他雖然年紀也不小了,但在此之前,工作方面卻也還算順遂,雖然在法國人、英國人身上吃過幾次癟,但那都很尋常,事先都有心理準備,并沒有讓自己如何勞心勞力;另外,他平日里的生活保養也還算可以,按時睡覺、起床,不過度勞累身體,生活習慣較好,因此雖然過了天命之年,但一直沒什么白發。
但現在,在得知第一混成營于海牙格萬根波特監獄前做出的“壯舉”后,他幾乎是一夜之間華發頓生,眉頭也擰成了一個川字,心里暗罵第一混成營的這幫來自首都的太子黨、二世祖們給自己、給國家惹下了天大的麻煩。并且心里也直后悔,早知道把第一混成營派去荷屬布拉班特的前線打仗,把楊亮的第三混成營調回海牙換防了,沒有太多少爺脾氣的他們,應當不至于惹出這么多事來。

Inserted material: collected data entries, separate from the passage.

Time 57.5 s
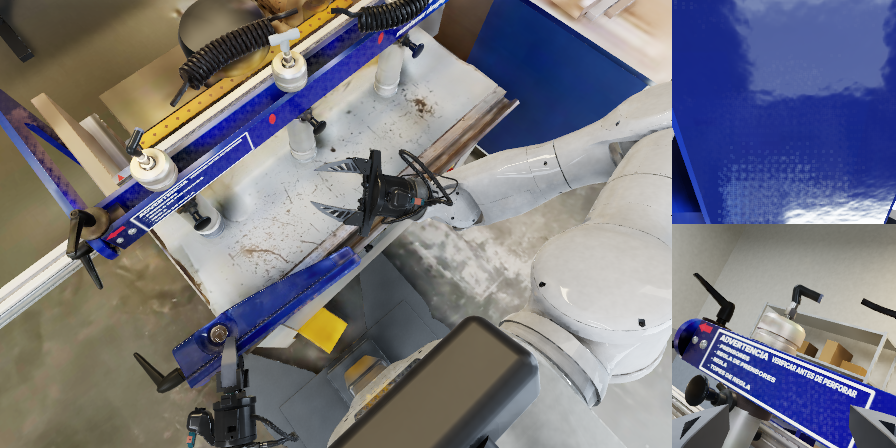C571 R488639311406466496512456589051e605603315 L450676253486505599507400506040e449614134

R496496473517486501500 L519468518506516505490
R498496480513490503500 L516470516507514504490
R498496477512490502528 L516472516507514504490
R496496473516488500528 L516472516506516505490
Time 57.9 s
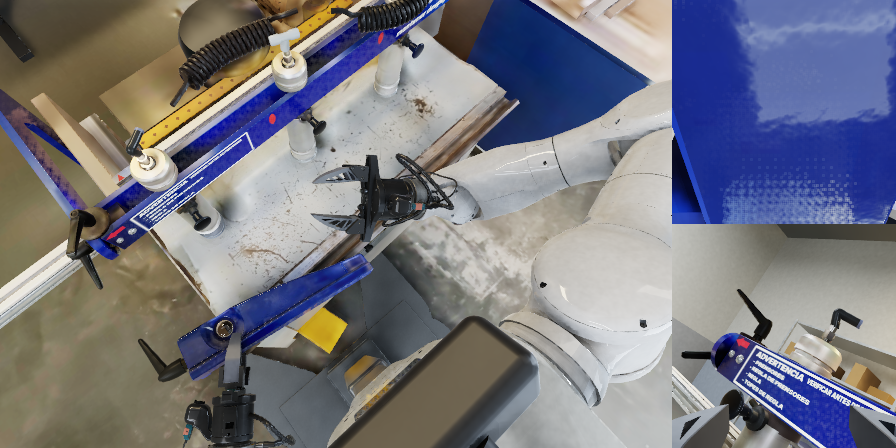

可惜世上是沒有后悔藥可吃的,既然已經出了這檔子事,那么就不能逃避,而要積極面對。于是,趁著聯合省陸海軍總司令、七省執政奧蘭治親王威廉三世還沒發出聲音的時候,華夏東岸共和國駐歐全權特使李晴則匆匆結束了與來自庫爾蘭公國的弗雷德里克王子的會談,然后連夜啟程前往海牙,并于事發第二天的清晨抵達了那里。
“這次你們做下好大的事!”甫一見面,李晴就找來了第一混成營的連以上官員,然后對他們進行了一番訓斥:“搶人救人也就算了,可殺傷了那么多海牙居民是怎么回事?我聽說死人最多的就是民兵了,要知道這些人都是海牙的中產階級以上群體,其中有法院職員、有政府職員、有商人、有貴族、有退役軍人,聯合起來能量可并不小,更別提他們可是有總后臺的,就是奧蘭治家的那個人!結果呢,你們倒好,稀里糊涂一通亂打亂殺,現在怕是整座城市的人都在仇視你們了吧?”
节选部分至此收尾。